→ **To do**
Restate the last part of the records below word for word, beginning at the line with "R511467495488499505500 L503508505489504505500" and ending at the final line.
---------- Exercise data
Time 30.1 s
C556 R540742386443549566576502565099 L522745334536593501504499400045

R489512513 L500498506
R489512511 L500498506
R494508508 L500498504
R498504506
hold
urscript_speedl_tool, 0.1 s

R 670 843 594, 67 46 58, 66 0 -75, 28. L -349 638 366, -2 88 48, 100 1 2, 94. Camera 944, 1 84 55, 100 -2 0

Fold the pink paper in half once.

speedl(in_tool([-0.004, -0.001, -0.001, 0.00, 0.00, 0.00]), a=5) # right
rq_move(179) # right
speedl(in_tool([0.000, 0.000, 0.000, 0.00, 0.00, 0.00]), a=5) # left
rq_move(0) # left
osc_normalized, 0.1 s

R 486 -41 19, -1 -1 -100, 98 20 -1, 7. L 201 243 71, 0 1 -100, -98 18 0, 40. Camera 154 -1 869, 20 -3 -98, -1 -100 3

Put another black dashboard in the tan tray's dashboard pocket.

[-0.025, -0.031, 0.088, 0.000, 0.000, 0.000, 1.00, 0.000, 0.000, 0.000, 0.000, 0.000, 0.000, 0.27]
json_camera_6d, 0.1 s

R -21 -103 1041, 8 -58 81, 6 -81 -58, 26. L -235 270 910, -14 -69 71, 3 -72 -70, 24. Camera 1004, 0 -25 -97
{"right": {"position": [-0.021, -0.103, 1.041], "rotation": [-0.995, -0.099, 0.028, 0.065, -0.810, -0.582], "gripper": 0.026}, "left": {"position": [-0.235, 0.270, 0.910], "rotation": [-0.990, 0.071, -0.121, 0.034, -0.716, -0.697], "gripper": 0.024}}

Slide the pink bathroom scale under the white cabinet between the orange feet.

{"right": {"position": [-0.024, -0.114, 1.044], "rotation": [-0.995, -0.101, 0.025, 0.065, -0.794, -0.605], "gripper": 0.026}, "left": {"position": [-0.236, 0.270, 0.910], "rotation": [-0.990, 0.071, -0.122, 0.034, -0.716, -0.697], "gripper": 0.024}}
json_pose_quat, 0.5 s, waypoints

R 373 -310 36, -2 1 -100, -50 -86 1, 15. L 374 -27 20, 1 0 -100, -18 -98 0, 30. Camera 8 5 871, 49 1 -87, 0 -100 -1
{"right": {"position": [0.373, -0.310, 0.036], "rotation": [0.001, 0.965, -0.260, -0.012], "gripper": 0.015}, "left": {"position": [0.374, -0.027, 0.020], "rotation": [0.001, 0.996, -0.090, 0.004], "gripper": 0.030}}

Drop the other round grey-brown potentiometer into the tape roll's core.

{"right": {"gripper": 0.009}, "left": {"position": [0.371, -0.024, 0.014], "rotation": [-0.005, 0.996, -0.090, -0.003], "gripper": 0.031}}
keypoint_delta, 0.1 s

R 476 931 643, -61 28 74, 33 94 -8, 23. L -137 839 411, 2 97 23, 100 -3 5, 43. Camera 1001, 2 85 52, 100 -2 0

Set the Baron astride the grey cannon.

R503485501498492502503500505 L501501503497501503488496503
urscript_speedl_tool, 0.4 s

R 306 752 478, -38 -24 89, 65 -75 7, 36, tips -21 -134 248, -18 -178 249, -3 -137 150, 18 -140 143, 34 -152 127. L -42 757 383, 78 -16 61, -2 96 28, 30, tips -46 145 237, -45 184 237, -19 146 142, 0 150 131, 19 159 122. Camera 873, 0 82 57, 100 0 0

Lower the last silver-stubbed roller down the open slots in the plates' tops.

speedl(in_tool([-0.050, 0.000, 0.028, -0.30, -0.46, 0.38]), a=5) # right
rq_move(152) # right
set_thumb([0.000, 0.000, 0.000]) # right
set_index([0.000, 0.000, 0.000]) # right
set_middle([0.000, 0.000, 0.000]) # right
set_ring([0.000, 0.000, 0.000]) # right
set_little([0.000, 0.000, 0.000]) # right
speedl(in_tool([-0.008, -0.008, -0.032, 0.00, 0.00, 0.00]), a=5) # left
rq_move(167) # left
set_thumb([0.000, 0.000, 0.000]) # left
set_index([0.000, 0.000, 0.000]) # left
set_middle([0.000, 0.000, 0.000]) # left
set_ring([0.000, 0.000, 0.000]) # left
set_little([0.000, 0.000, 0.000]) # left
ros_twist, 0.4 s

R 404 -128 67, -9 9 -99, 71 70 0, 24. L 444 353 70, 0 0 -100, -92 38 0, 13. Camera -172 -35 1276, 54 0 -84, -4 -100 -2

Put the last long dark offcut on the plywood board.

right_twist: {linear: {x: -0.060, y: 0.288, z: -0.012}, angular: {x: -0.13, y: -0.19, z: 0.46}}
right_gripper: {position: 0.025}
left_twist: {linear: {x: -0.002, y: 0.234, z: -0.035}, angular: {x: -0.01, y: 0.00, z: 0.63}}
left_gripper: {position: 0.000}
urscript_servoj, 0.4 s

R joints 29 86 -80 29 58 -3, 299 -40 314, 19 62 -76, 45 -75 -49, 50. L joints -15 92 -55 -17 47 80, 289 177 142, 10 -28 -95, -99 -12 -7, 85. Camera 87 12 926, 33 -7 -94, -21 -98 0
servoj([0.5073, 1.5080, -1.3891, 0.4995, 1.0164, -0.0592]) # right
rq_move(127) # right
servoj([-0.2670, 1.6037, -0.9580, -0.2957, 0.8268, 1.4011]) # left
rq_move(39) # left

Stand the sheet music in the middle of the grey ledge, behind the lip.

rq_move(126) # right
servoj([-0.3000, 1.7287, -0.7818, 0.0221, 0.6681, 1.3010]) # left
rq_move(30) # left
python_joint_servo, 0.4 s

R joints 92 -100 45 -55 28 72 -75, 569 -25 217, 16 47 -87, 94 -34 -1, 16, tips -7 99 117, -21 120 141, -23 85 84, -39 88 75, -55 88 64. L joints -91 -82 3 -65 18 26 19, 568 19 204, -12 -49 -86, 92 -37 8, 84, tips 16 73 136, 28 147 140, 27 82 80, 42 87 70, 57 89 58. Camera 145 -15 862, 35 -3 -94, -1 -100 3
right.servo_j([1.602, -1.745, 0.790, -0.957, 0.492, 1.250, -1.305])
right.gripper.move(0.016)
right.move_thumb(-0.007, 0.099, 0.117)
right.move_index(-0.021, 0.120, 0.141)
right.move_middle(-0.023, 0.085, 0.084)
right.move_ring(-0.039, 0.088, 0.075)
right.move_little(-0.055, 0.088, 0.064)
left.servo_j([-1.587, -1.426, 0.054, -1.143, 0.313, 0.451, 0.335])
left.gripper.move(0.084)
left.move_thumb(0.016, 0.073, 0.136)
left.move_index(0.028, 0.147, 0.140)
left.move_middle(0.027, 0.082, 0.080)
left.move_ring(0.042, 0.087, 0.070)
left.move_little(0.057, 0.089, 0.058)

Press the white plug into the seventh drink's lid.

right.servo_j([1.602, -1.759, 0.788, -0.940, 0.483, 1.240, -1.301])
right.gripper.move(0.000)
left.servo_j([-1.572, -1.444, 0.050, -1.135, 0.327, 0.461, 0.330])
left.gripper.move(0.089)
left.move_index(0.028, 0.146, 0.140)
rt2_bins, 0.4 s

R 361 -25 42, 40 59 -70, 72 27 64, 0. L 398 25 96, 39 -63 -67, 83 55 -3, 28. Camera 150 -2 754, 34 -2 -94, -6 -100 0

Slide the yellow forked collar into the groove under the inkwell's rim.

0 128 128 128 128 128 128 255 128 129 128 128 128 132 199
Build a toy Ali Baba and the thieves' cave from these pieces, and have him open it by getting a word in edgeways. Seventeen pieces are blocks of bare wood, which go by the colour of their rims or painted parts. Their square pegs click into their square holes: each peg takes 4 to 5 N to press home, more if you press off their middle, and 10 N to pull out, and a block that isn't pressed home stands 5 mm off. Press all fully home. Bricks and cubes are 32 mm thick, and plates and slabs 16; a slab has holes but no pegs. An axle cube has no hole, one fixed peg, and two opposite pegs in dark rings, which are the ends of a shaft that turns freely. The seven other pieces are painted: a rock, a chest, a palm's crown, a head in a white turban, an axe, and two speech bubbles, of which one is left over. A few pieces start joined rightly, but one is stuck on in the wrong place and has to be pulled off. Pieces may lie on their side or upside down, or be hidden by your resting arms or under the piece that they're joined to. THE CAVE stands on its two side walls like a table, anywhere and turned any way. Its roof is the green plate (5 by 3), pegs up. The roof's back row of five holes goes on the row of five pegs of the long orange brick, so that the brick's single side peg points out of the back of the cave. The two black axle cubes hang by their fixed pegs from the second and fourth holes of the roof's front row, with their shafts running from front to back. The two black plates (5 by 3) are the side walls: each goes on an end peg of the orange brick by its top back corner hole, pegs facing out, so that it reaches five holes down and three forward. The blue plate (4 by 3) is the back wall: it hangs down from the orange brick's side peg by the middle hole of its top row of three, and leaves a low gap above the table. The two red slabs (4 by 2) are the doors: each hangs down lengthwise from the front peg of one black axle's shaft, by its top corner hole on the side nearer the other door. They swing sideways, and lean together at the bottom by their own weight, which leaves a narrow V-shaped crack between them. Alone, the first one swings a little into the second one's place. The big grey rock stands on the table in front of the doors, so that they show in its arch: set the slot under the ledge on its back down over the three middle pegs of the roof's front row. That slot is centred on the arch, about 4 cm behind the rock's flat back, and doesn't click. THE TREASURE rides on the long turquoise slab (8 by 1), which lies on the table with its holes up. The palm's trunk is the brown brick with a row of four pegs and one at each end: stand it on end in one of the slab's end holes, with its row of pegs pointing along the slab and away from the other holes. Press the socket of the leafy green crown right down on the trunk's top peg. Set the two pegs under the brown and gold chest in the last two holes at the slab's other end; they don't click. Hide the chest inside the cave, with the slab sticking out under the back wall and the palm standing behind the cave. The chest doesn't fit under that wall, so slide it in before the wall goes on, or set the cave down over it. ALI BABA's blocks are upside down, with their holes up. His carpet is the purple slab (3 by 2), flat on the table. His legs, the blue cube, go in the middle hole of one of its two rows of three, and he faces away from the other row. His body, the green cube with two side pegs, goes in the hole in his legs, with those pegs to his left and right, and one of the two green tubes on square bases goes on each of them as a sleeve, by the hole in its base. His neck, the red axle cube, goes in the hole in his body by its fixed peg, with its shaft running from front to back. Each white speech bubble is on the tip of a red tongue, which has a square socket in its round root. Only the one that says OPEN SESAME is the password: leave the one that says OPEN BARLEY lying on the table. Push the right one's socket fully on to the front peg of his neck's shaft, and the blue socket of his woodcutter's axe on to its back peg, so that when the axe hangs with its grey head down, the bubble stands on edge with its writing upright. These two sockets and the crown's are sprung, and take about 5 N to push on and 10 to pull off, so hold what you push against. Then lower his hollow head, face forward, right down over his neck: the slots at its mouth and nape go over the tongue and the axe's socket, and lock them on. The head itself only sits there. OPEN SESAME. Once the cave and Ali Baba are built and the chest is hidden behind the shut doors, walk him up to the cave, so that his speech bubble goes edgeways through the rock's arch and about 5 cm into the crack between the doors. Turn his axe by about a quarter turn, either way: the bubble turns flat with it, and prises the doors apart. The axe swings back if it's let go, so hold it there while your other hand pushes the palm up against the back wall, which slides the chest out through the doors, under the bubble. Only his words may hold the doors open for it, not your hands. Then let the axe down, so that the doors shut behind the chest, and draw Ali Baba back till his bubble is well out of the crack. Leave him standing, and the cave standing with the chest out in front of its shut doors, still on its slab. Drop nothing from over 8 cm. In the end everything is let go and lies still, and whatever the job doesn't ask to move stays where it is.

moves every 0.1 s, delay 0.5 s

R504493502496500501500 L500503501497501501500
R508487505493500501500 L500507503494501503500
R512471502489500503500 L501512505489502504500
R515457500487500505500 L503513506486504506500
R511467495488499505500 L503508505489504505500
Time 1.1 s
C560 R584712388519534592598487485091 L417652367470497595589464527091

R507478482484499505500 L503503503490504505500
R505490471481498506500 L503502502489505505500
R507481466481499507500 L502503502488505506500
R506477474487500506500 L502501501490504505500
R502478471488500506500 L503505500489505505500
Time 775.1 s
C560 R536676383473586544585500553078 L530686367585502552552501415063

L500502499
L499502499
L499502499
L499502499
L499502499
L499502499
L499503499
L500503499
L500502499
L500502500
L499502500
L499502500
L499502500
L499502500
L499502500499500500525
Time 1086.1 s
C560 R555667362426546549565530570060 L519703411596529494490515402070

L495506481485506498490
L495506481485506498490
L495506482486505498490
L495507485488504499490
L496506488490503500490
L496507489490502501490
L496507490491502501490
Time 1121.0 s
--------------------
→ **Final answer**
R511467495488499505500 L503508505489504505500
Time 1.1 s
C560 R584712388519534592598487485091 L417652367470497595589464527091

R507478482484499505500 L503503503490504505500
R505490471481498506500 L503502502489505505500
R507481466481499507500 L502503502488505506500
R506477474487500506500 L502501501490504505500
R502478471488500506500 L503505500489505505500
Time 775.1 s
C560 R536676383473586544585500553078 L530686367585502552552501415063

L500502499
L499502499
L499502499
L499502499
L499502499
L499502499
L499503499
L500503499
L500502499
L500502500
L499502500
L499502500
L499502500
L499502500
L499502500499500500525
Time 1086.1 s
C560 R555667362426546549565530570060 L519703411596529494490515402070

L495506481485506498490
L495506481485506498490
L495506482486505498490
L495507485488504499490
L496506488490503500490
L496507489490502501490
L496507490491502501490
Time 1121.0 s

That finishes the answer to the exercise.